W ocenie Ewy Tankiewicz, doradcy finansowego ze Spółdzielni Doradców Kredytowych ANG, każdy, kto rozważa zakup mieszkania w ramach tego programu nie powinien zniechęcać się tą informacją, ponieważ warto już przygotowywać się do zarezerwowania środków zaplanowanych na kolejny rok.
A tych, będzie tylko nieco więcej niż w puli zaplanowanej na 2016. W 2017 roku będzie to w sumie 746 mln złotych, a w tym roku było to 730 mln.
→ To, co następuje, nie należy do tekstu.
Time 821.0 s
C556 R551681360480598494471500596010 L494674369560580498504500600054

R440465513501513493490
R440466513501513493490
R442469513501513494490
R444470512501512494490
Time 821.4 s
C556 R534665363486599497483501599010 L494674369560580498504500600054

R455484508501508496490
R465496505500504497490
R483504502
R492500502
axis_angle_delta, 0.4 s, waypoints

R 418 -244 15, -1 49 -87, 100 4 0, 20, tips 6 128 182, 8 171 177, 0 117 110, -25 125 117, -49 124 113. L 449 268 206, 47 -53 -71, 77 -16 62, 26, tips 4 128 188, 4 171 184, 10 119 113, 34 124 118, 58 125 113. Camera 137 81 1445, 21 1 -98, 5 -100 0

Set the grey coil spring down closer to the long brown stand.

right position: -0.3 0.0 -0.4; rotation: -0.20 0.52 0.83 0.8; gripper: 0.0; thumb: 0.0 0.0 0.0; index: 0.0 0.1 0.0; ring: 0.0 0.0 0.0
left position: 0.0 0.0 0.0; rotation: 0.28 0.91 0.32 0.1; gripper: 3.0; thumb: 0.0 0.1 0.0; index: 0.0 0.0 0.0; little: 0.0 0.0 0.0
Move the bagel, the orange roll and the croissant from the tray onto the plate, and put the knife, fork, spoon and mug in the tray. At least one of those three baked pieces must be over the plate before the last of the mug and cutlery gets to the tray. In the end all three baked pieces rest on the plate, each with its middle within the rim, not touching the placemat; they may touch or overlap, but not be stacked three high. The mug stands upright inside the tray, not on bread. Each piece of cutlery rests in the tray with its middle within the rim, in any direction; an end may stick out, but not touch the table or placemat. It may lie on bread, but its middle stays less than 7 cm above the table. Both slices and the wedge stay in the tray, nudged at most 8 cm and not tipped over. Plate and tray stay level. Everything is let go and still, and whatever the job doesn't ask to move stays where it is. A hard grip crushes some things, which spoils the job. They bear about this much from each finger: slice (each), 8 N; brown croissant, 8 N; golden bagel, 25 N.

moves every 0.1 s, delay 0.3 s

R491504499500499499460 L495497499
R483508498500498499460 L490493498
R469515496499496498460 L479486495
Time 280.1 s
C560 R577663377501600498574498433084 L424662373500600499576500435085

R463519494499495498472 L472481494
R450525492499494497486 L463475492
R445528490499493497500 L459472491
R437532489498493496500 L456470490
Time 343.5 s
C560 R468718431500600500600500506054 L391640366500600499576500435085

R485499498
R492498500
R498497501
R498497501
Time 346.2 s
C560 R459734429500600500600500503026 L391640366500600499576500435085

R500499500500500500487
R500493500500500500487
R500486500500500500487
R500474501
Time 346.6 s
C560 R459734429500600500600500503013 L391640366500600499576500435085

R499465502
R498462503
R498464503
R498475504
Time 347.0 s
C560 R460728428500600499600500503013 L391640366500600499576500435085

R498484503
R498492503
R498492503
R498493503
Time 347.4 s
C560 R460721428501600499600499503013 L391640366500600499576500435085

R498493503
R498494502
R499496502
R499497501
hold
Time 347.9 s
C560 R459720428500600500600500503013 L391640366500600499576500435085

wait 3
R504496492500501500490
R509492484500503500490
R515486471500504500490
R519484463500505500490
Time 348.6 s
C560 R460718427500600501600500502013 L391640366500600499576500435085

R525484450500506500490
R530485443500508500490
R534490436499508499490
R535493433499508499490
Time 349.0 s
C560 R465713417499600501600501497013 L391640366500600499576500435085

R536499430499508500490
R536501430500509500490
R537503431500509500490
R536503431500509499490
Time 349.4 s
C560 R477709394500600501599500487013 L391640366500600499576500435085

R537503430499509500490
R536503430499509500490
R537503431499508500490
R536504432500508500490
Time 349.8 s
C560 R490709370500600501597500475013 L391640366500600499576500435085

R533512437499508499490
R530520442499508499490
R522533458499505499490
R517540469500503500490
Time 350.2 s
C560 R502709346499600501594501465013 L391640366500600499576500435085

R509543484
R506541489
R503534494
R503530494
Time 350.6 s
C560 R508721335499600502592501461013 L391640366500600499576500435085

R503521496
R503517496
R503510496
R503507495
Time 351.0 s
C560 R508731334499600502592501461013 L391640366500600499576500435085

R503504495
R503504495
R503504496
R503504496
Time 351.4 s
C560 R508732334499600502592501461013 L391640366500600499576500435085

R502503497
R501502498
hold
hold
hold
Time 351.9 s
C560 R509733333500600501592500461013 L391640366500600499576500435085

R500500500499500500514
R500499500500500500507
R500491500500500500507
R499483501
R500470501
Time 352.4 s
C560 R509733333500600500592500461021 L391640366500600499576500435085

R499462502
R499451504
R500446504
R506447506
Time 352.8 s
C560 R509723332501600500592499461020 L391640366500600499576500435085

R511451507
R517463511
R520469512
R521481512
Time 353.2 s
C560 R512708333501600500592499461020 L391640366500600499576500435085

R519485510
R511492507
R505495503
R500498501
Z informacji BGK wynika, że w ostatnim roku funkcjonowania MDM – w 2018 - pula ta wyniesie 762 mln złotych.
- Pomimo tego, że środków na MDM w tym roku już nie ma, ale w praktyce nic nie stoi na przeszkodzie, aby decydować się na zakup nieruchomości już teraz. Można podpisać umowę kredytową z dopłatą MDM, na podstawie której część środków z kredytu bankowego trafi do sprzedawcy mieszkania w tym roku, a pozostała część – pochodząca z puli MDM właśnie - zostanie wypłacona w 2017 roku – wyjaśnia.
Jak zaznacza doradca, oczywiście musi na to przystać sprzedający nieruchomość. I o ile w przypadku rynku pierwotnego raczej nie powinno być z tym problemu, o tyle może być z tym kłopot na rynku wtórnym. Trudno sobie bowiem wyobrazić, że sprzedający mieszkanie w tym roku zechce czekać na część środków kolejnych kilka miesięcy.
Dowiedz się więcej z książki | |
Własność lokali i wspólnota mieszkaniowa. Komentarz
|
Zdaniem Ewy Tankiewicz jeżeli w najbliższej perspektywie poważnie rozważamy zakup w ramach programu, to mimo wszystko warto się pospieszyć. Może się bowiem okazać, że jeszcze w 2016 roku środki przewidziane na kolejny rok mogą być już w części zarezerwowane.